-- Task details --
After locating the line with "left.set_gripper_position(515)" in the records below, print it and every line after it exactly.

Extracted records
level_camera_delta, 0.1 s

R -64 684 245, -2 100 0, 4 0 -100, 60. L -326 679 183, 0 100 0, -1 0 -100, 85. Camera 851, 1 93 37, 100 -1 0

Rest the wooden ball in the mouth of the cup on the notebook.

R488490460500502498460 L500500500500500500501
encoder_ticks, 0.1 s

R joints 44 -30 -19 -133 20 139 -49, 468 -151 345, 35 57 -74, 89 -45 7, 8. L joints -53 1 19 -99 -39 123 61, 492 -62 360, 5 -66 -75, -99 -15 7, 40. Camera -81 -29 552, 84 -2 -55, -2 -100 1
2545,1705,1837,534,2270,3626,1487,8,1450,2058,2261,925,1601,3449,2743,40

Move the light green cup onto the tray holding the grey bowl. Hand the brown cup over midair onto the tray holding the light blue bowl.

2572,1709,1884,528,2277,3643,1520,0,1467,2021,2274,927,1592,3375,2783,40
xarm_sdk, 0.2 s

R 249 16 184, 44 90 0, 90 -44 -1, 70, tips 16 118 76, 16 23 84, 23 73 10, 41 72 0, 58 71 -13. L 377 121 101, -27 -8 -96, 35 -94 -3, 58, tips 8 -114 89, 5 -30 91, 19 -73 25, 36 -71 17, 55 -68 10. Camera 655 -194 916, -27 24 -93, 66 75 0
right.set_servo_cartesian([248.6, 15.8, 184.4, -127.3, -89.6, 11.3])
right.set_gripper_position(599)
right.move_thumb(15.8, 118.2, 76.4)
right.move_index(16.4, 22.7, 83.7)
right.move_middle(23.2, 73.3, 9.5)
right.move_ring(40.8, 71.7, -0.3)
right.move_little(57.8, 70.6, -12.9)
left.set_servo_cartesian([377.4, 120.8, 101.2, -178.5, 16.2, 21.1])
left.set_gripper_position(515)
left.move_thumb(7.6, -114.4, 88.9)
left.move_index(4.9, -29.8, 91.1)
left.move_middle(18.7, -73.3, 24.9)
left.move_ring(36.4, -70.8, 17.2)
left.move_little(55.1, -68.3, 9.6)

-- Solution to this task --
left.set_gripper_position(515)
left.move_thumb(7.6, -114.4, 88.9)
left.move_index(4.9, -29.8, 91.1)
left.move_middle(18.7, -73.3, 24.9)
left.move_ring(36.4, -70.8, 17.2)
left.move_little(55.1, -68.3, 9.6)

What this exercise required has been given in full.